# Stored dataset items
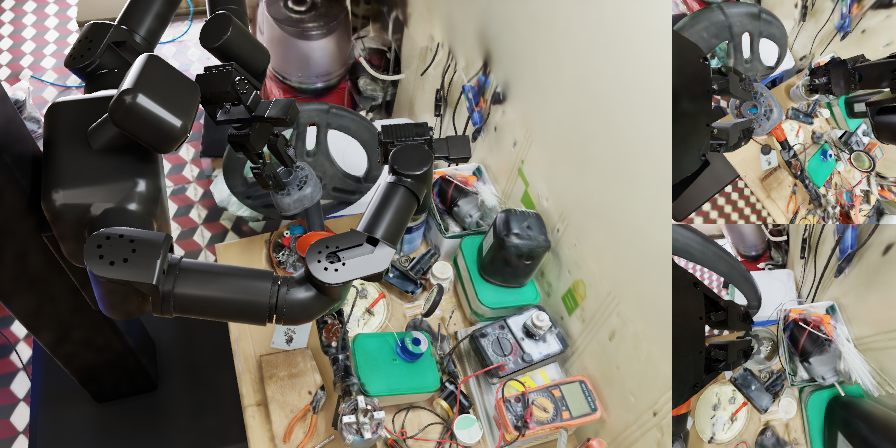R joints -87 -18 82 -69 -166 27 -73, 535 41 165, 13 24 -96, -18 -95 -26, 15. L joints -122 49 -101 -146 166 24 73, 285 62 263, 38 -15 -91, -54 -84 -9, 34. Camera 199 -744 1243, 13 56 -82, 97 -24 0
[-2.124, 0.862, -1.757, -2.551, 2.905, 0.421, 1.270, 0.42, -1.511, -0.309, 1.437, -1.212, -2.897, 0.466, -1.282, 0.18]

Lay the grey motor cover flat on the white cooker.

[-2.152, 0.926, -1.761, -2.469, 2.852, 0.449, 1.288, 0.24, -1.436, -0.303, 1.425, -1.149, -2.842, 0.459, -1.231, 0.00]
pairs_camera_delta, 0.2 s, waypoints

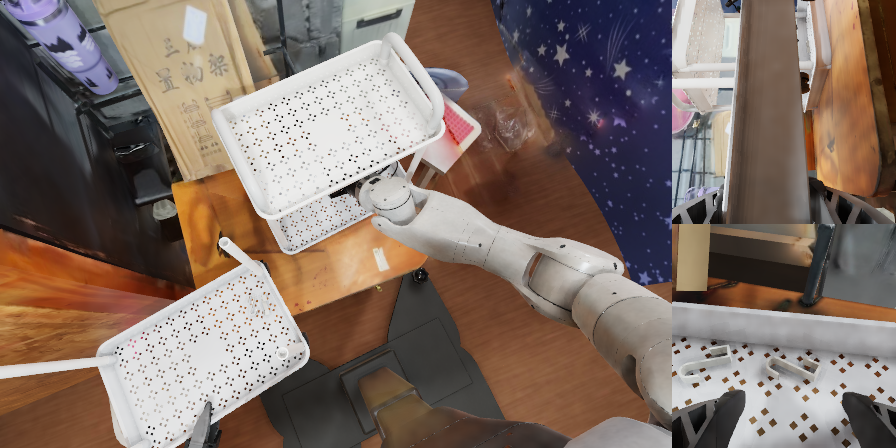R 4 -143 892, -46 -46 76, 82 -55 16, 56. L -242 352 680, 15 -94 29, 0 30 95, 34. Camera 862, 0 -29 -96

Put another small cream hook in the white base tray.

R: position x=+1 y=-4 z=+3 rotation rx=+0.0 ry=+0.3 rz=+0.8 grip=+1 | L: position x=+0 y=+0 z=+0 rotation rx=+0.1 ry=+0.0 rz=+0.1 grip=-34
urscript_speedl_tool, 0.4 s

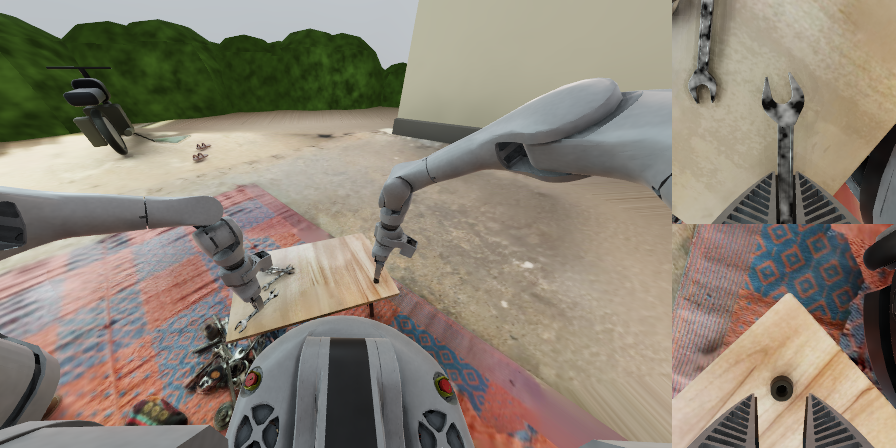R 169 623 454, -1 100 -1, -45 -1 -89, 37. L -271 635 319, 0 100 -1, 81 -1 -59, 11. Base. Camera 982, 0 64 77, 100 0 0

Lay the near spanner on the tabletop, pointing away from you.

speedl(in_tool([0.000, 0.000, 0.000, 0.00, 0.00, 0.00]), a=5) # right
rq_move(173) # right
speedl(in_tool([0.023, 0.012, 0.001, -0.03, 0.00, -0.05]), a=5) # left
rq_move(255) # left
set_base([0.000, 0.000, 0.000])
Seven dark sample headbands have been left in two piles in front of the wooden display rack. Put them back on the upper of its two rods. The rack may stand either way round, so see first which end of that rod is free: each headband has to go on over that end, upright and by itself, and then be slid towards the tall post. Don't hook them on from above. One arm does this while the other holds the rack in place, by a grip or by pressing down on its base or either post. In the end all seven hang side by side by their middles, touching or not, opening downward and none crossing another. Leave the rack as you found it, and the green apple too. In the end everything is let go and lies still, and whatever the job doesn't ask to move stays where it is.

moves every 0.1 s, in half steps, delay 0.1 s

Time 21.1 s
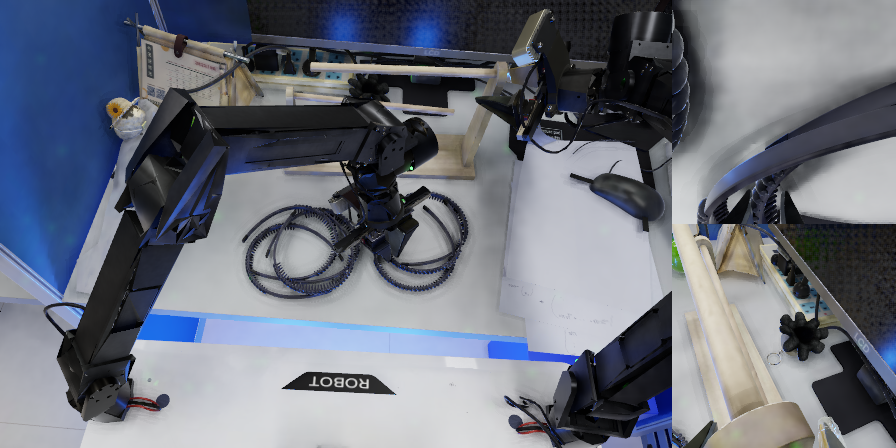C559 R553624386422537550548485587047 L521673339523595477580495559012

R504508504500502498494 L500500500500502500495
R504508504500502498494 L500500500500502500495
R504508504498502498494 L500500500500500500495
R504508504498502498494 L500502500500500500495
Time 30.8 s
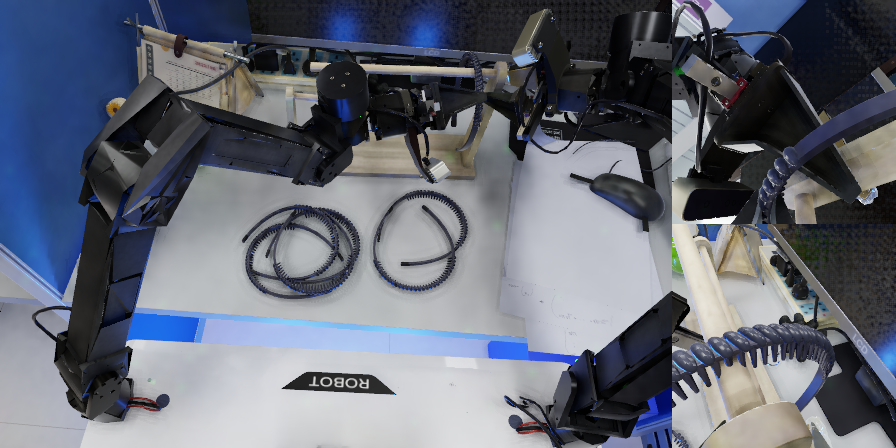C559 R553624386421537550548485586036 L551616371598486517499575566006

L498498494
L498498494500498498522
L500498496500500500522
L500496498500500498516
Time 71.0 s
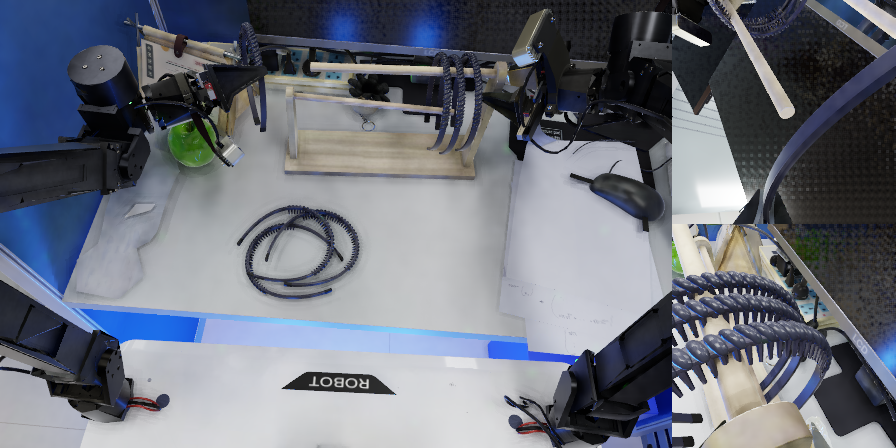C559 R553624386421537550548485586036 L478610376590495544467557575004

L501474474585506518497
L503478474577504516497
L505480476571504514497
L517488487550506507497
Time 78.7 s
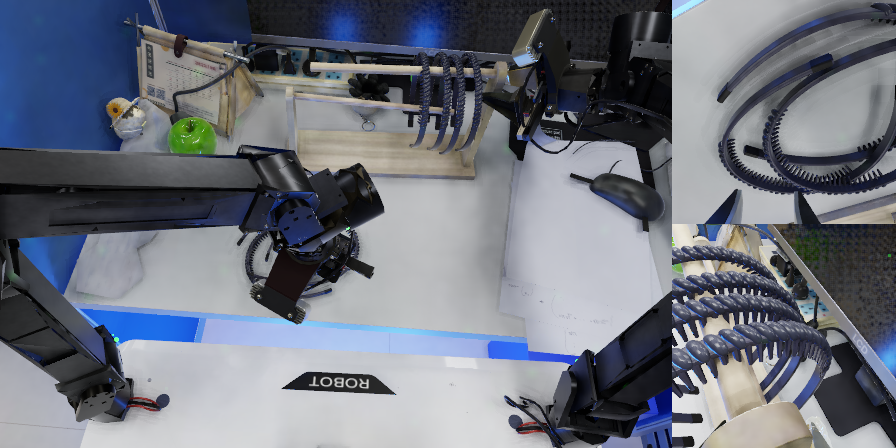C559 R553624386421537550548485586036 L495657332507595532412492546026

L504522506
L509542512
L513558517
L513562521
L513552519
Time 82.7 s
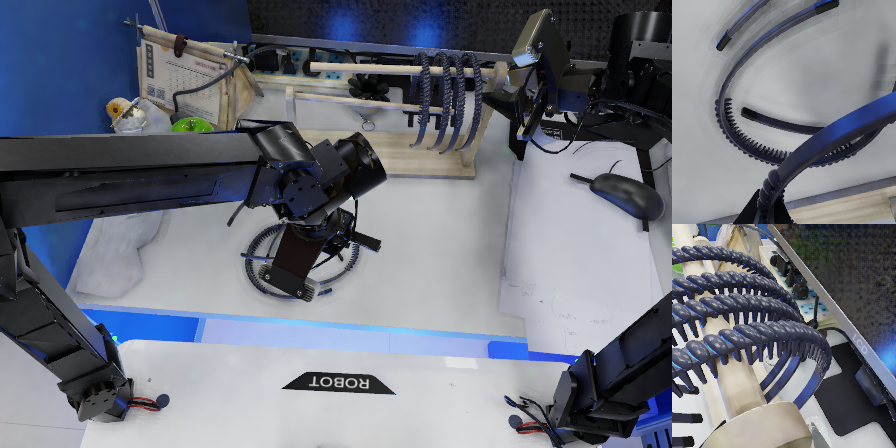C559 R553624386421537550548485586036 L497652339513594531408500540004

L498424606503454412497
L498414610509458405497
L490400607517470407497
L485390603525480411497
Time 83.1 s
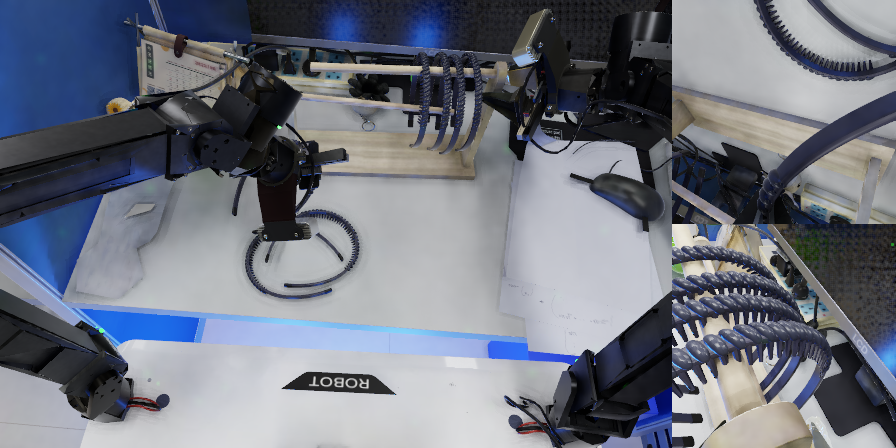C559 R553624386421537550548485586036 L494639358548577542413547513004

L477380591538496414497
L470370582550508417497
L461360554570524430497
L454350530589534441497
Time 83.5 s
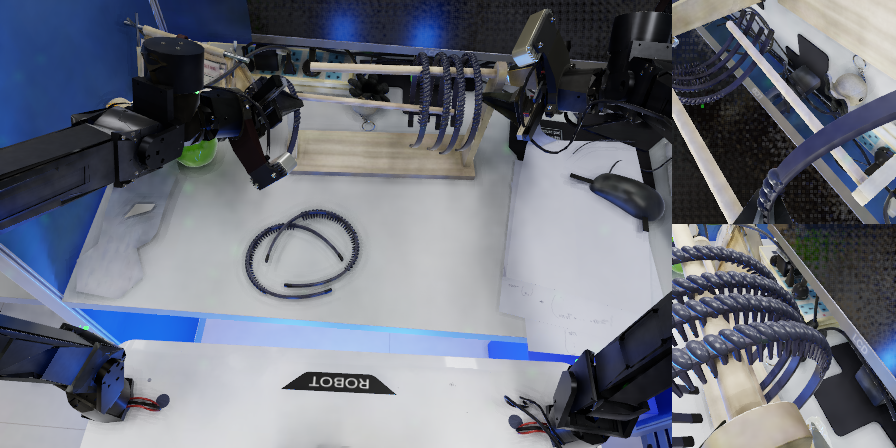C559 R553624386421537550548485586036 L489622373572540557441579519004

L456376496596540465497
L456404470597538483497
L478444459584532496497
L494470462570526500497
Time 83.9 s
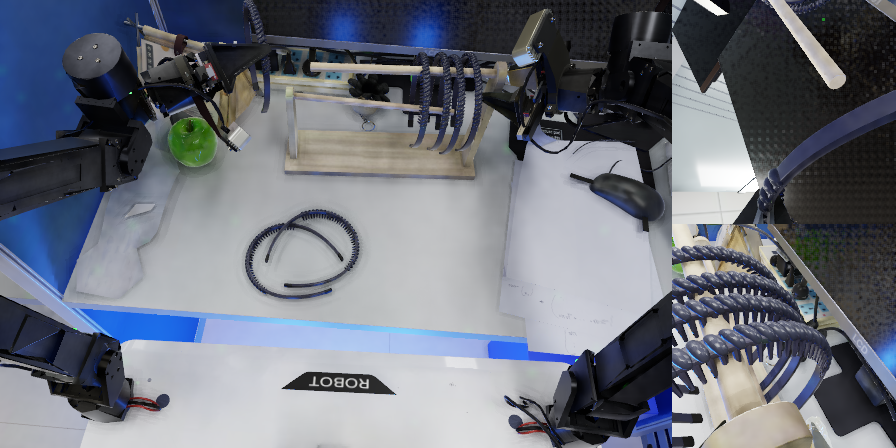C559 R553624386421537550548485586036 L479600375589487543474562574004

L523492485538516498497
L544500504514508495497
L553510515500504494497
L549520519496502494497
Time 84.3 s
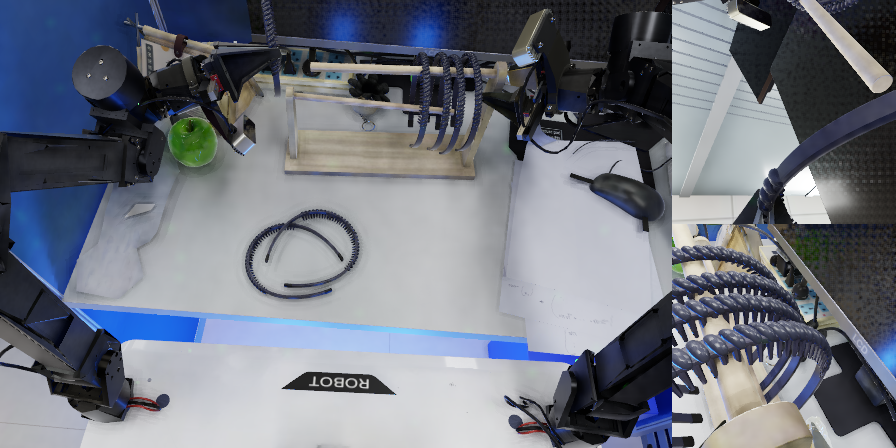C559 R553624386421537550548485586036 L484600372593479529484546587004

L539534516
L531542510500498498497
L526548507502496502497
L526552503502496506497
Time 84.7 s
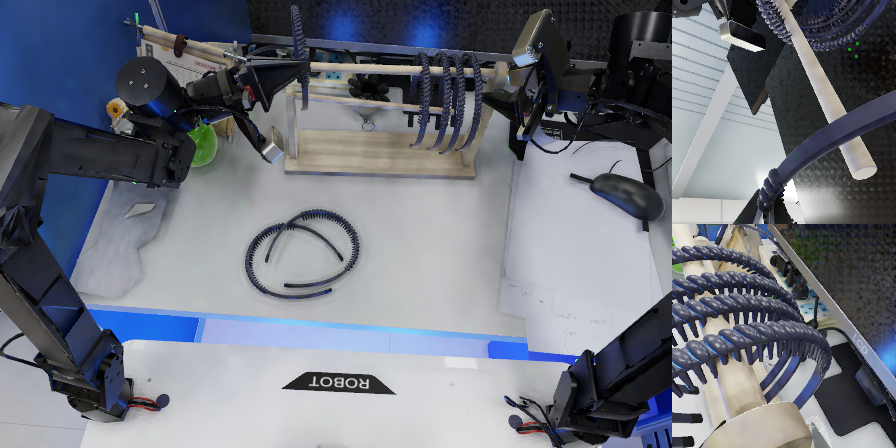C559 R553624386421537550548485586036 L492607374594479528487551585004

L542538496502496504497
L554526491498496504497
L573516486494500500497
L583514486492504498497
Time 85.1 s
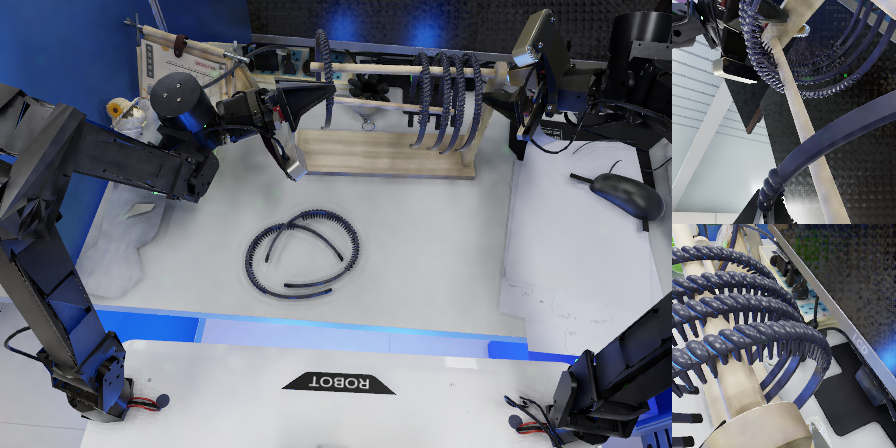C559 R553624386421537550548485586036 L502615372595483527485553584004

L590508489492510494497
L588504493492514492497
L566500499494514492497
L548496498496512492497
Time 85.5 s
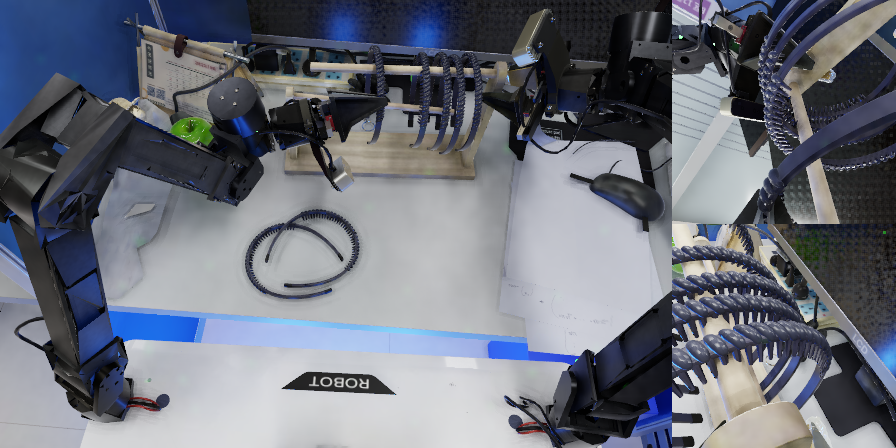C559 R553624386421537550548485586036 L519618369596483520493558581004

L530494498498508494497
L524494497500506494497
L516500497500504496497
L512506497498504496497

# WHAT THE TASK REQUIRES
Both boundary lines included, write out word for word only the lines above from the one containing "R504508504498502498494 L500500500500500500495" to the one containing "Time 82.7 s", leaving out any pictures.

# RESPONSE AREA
R504508504498502498494 L500500500500500500495
R504508504498502498494 L500502500500500500495
Time 30.8 s
C559 R553624386421537550548485586036 L551616371598486517499575566006

L498498494
L498498494500498498522
L500498496500500500522
L500496498500500498516
Time 71.0 s
C559 R553624386421537550548485586036 L478610376590495544467557575004

L501474474585506518497
L503478474577504516497
L505480476571504514497
L517488487550506507497
Time 78.7 s
C559 R553624386421537550548485586036 L495657332507595532412492546026

L504522506
L509542512
L513558517
L513562521
L513552519
Time 82.7 s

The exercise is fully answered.